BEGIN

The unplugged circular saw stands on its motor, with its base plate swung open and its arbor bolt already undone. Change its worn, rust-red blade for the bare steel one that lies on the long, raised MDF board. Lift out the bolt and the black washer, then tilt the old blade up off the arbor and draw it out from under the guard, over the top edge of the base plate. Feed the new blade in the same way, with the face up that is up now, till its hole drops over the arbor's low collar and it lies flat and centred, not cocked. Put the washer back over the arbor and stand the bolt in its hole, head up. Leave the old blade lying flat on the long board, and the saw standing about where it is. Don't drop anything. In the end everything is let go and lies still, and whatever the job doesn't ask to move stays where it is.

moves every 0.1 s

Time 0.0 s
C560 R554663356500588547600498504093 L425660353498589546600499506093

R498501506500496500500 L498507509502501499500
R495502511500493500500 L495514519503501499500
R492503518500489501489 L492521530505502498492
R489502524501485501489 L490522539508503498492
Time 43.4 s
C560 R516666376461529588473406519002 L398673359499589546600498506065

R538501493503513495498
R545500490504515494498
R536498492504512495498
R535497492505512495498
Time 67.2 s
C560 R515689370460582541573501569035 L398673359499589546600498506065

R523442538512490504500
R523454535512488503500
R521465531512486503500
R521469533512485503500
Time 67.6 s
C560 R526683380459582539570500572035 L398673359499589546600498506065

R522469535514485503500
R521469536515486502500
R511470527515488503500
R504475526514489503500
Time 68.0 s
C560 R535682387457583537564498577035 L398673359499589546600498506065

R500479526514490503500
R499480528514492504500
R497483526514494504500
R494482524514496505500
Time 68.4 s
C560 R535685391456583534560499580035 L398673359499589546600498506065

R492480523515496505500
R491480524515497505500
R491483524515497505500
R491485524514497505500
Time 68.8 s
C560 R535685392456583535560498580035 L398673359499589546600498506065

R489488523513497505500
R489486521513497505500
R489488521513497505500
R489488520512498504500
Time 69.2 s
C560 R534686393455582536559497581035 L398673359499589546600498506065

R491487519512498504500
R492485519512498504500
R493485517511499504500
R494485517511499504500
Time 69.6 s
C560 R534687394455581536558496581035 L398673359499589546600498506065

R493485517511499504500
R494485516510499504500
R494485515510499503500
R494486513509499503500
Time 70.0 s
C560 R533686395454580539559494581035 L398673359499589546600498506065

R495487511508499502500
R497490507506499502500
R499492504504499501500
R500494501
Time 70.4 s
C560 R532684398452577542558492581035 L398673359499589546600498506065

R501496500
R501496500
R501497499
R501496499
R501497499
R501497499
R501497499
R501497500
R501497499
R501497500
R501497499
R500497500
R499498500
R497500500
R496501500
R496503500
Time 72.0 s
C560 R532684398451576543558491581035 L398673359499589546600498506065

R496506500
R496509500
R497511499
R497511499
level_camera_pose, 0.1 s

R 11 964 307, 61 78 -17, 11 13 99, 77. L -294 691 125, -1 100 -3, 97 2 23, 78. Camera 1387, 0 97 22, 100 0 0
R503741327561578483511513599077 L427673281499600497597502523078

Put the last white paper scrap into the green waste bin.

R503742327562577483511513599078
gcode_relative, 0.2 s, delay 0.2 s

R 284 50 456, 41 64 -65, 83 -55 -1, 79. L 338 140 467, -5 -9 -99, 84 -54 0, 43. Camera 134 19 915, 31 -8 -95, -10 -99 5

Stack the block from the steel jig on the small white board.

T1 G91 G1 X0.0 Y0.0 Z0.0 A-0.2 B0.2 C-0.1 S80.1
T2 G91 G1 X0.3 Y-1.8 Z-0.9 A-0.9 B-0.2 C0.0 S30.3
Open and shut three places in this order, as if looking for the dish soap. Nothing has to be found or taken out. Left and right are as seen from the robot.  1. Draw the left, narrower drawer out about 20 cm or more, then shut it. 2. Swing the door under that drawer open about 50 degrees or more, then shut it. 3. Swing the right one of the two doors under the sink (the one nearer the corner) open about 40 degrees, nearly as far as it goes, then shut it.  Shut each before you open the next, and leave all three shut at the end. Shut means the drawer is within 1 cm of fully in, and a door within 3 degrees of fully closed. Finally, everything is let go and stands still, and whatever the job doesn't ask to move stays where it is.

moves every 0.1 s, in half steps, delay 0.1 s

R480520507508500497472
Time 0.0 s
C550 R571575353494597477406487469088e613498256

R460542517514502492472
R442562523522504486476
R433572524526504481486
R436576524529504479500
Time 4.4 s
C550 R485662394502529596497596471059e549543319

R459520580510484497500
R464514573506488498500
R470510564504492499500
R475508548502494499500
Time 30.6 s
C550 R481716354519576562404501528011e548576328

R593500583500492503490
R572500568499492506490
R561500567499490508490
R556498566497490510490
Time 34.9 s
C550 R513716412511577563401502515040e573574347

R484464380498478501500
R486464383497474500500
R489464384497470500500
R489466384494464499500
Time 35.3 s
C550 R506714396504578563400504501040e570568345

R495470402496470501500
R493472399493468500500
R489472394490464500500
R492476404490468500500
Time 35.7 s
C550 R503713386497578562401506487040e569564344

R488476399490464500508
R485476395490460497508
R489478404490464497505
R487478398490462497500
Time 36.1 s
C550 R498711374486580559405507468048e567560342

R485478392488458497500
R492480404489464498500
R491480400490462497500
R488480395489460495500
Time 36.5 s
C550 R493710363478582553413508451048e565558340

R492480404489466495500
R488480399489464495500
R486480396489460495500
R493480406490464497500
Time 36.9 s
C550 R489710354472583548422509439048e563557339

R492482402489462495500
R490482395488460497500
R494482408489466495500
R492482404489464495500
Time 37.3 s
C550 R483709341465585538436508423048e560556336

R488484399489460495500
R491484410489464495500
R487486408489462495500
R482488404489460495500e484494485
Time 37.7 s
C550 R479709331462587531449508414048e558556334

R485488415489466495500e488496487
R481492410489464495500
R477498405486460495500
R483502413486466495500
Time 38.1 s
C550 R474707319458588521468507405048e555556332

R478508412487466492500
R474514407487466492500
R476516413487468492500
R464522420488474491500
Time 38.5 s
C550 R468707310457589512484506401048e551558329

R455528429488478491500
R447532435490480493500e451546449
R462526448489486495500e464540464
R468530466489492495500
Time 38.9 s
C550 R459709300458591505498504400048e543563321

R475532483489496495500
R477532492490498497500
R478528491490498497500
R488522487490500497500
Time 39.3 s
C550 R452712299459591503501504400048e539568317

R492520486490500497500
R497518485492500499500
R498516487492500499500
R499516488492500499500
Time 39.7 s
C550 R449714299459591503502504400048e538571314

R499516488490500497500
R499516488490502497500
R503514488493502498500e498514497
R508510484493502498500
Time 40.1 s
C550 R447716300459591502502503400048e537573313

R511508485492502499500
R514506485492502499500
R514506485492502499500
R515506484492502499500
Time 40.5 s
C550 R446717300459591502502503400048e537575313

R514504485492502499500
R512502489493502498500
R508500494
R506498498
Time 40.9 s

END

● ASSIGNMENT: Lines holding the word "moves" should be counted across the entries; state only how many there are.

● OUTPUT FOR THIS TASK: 2